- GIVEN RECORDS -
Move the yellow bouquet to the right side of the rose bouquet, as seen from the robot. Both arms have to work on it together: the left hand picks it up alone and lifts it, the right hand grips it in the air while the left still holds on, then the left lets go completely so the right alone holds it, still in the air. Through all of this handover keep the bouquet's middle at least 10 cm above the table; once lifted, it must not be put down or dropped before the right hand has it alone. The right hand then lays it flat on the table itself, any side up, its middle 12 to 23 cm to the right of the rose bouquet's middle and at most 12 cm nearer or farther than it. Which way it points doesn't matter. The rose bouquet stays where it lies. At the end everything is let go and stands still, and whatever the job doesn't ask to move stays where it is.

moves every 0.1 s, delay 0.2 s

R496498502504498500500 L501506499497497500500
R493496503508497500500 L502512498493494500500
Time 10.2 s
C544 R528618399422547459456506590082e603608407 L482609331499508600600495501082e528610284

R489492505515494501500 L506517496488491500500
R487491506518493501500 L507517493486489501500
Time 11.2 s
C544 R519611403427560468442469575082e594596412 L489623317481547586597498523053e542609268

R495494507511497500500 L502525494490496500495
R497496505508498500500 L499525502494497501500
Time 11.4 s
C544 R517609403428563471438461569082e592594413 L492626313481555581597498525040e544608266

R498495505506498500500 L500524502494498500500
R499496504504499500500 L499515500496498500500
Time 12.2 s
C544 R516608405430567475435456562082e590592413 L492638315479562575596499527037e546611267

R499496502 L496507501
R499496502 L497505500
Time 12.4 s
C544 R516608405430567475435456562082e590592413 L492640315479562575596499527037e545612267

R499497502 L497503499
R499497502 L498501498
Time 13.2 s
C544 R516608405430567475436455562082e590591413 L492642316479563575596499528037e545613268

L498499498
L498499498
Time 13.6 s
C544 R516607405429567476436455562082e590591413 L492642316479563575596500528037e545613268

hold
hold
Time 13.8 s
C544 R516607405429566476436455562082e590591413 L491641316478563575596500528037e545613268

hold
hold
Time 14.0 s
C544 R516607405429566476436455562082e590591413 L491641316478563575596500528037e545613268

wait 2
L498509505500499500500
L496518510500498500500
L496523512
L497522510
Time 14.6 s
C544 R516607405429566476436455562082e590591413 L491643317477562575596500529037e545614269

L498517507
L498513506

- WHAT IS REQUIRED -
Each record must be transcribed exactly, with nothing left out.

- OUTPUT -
Move the yellow bouquet to the right side of the rose bouquet, as seen from the robot. Both arms have to work on it together: the left hand picks it up alone and lifts it, the right hand grips it in the air while the left still holds on, then the left lets go completely so the right alone holds it, still in the air. Through all of this handover keep the bouquet's middle at least 10 cm above the table; once lifted, it must not be put down or dropped before the right hand has it alone. The right hand then lays it flat on the table itself, any side up, its middle 12 to 23 cm to the right of the rose bouquet's middle and at most 12 cm nearer or farther than it. Which way it points doesn't matter. The rose bouquet stays where it lies. At the end everything is let go and stands still, and whatever the job doesn't ask to move stays where it is.

moves every 0.1 s, delay 0.2 s

R496498502504498500500 L501506499497497500500
R493496503508497500500 L502512498493494500500
Time 10.2 s
C544 R528618399422547459456506590082e603608407 L482609331499508600600495501082e528610284

R489492505515494501500 L506517496488491500500
R487491506518493501500 L507517493486489501500
Time 11.2 s
C544 R519611403427560468442469575082e594596412 L489623317481547586597498523053e542609268

R495494507511497500500 L502525494490496500495
R497496505508498500500 L499525502494497501500
Time 11.4 s
C544 R517609403428563471438461569082e592594413 L492626313481555581597498525040e544608266

R498495505506498500500 L500524502494498500500
R499496504504499500500 L499515500496498500500
Time 12.2 s
C544 R516608405430567475435456562082e590592413 L492638315479562575596499527037e546611267

R499496502 L496507501
R499496502 L497505500
Time 12.4 s
C544 R516608405430567475435456562082e590592413 L492640315479562575596499527037e545612267

R499497502 L497503499
R499497502 L498501498
Time 13.2 s
C544 R516608405430567475436455562082e590591413 L492642316479563575596499528037e545613268

L498499498
L498499498
Time 13.6 s
C544 R516607405429567476436455562082e590591413 L492642316479563575596500528037e545613268

hold
hold
Time 13.8 s
C544 R516607405429566476436455562082e590591413 L491641316478563575596500528037e545613268

hold
hold
Time 14.0 s
C544 R516607405429566476436455562082e590591413 L491641316478563575596500528037e545613268

wait 2
L498509505500499500500
L496518510500498500500
L496523512
L497522510
Time 14.6 s
C544 R516607405429566476436455562082e590591413 L491643317477562575596500529037e545614269

L498517507
L498513506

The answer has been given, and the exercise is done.